The doctrine is basically equitable in nature, "embracing the discretionary power of a court to decline to exercise the jurisdiction it has over a transitory cause of action when it believes that the action before it may be more appropriately and justly tried elsewhere." (Leet v. Union Pac. R. R. Co. (1944) 25 Cal.2d 605, 609, 155 P.2d 42, 44.) Consequently, the determination of whether to apply the doctrine rests within the sound discretion of the trial court, to be exercised on a case-by-case basis and "in conformity with the spirit of the law and in a manner to subserve and not impede the ends of substantial justice." (Great Northern Ry. Co. v.

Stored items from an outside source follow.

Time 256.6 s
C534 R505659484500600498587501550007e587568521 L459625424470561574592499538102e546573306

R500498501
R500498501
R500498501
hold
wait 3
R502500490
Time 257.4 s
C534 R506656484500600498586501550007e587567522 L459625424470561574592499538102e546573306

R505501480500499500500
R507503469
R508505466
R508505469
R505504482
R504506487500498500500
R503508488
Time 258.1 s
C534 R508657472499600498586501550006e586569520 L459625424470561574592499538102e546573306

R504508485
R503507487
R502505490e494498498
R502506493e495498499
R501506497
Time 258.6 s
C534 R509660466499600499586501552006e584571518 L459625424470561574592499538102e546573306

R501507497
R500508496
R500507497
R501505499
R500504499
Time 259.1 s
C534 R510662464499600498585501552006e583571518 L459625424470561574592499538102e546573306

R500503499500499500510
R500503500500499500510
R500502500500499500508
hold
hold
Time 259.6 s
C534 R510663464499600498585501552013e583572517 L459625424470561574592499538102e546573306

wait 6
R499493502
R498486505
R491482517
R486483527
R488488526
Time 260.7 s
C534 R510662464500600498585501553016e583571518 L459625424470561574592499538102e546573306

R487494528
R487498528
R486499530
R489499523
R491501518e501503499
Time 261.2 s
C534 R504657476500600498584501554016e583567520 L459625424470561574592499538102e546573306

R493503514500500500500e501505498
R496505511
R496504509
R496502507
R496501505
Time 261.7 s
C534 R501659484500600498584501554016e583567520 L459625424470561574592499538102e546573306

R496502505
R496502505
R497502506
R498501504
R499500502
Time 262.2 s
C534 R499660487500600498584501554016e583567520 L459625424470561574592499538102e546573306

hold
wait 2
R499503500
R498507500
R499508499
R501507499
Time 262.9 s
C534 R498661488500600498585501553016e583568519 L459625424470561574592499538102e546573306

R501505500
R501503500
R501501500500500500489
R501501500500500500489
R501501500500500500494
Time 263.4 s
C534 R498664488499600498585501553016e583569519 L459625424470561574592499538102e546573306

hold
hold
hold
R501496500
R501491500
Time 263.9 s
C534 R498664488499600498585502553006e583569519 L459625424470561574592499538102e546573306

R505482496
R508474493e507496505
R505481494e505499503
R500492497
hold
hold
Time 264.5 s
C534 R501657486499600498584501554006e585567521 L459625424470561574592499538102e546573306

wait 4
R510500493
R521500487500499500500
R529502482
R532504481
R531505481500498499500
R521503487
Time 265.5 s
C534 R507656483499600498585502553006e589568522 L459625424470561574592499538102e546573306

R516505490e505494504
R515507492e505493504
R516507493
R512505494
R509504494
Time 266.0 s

Superior Court, supra, 12 Cal.App.3d at p. 110, 90 Cal.Rptr. at p. 465.) The trial court's determination will not be disturbed on appeal absent the showing of an abuse of discretion, which appears when the order is unsupported by substantial evidence under apposite law. (Bechtel Corp. v. Industrial Indem. Co., supra, 86 Cal.App.3d at p. 48, 150 Cal.Rptr. 29; Brown v. Clorox Co., supra, 56 Cal.App.3d at pp. 310-311, 128 Cal.Rptr. 385.)

The primary factors which must be weighed by the trial court in ruling on the motion are firmly established and have been articulated in a number of decisions applying the doctrine. (See e. g. Judicial Council Comment to Code Civ.Proc., § 410.30; Great Northern Ry. Co. v. Superior Court, supra, 12 Cal.App.3d 105, 113-115, 90 Cal.Rptr. 461; International Harvester Co. v. Superior Court, supra, 95 Cal.App.3d 652, 656, 157 Cal.Rptr. 324; Belnap Freight Lines, Inc. v. Petty (1975) 46 Cal.App.3d 159, 162, 119 Cal.Rptr. 907; Gould, Inc. v. Health Sciences, Inc. (1976) 54 Cal.App.3d 687, 693, 126 Cal.Rptr. 726.) They include the amenability of the parties to personal jurisdiction in this state and in the alternative forum; the relative convenience to the parties and trial witnesses of the competing forums; the differences in the conflict of law rules applicable in the competing forums; the selection of a convenient, reasonable and fair place of trial; defendant's principal place of business; the extent to which the cause of action arose out of events related to this state; the extent to which any party will be substantially disadvantaged by a trial in either forum; the relative...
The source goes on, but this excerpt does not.